BofA's letter was sent in April in response to the inquiry, but this is the first time the details of the six trades in question have been disclosed. The bank had acknowledged in its last quarterly report that its accounting for the transactions, made at the ends of quarters from 2007 to 2009, was incorrect. The bank's disclosure also suggests the trades may be an example of end-of-quarter "window dressing" on Wall Street, in which banks temporarily shed debt just before reporting their finances to the public. The practice, which The Wall Street Journal has uncovered in a series of articles, suggests the banks are carrying more risk most of the time than their investors or customers can easily see, and then juggling it during quarter-end reporting of financials.

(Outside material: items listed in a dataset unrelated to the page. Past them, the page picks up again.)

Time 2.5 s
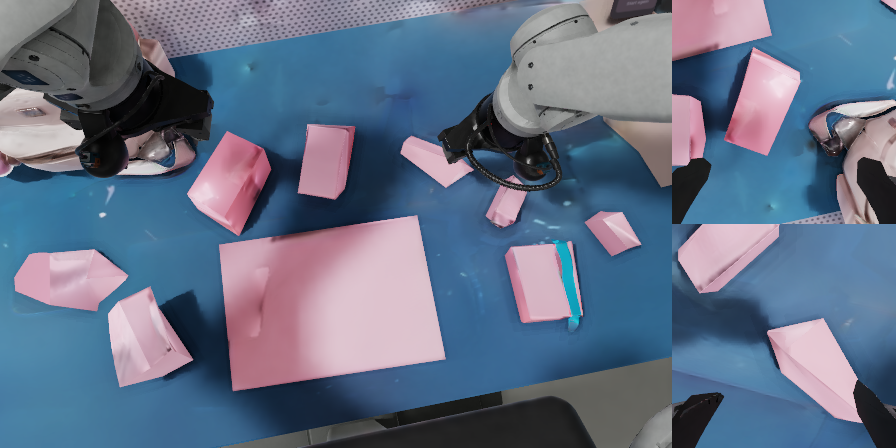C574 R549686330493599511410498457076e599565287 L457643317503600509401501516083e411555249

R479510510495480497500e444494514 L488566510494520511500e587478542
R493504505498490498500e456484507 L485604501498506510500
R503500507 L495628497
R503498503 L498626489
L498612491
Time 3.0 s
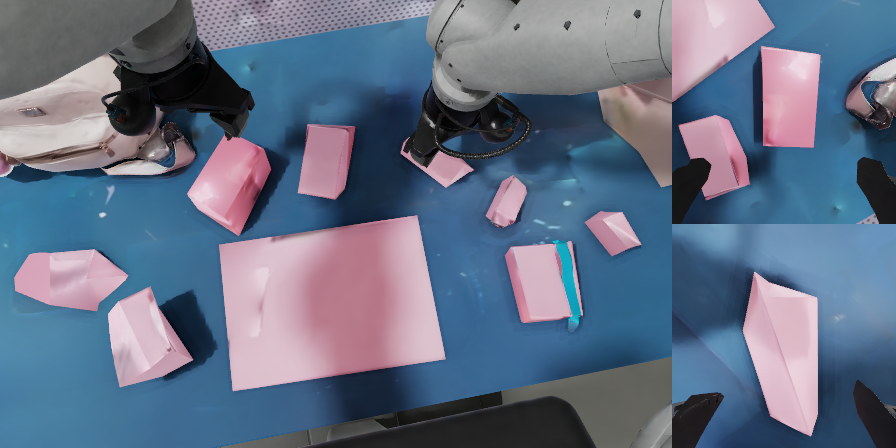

Window dressing isn't illegal in itself. But intentionally masking debt to deceive investors violates regulatory guidelines. BofA said its incorrect accounting wasn't intentional. Apart from requiring more disclosure about the bank's repo accounting, the SEC hasn't taken any action against BofA over the matter. The fact that the letter was released suggests the SEC has concluded its review. Though much smaller in scope, Bank of America's accounting of the six trades is similar to what a bankruptcy-court examiner said Lehman Brothers Holdings Inc. did to make its balance sheet look better before it filed for bankruptcy in 2008. Lehman used a strategy dubbed "Repo 105" that helped the Wall Street firm move $50 billion in assets off its balance sheet, the examiner said in March.

Following the Lehman examiner's report and the Journal disclosures, the SEC said it is considering stricter disclosure and a clearer rationale from firms about quarter-end borrowing activities. The SEC review on repo activity could be released as early as this coming week. A spokesman said Friday that the SEC will release the banks' responses after the agency completes its review.

In its letter to the SEC, which has been posted as a regulatory filing, BofA disclosed details of how it erroneously classified some short-term repos as sales when they should have been classified as borrowings over the past few years. Repos are short-term financing arrangements that allow banks to take bigger risks on securities trades. Classifying the transactions as sales instead of borrowings—as in the Repo 105 strategy—allows a bank to take assets off its balance sheet and thus reduce its reported leverage. In the letter, the bank said its incorrect accounting for the six trades wasn't intentional. "We do not deliberately structure transactions that are economically disadvantageous simply for the purpose of recording a sale or reducing recorded liabilities."

The bank also said, "We believe that our efforts to manage the size of our balance sheet are appropriate and our policies are consistent with all applicable accounting and legal requirements." The intent of the transactions, it said, "was to reduce the specific business unit's balance sheet to meet [the bank's] internal quarter-end limits for balance sheet capacity." The classifications involved as much as $10.7 billion in repos, a relatively small amount for the bank, which has $2.3 trillion in total assets.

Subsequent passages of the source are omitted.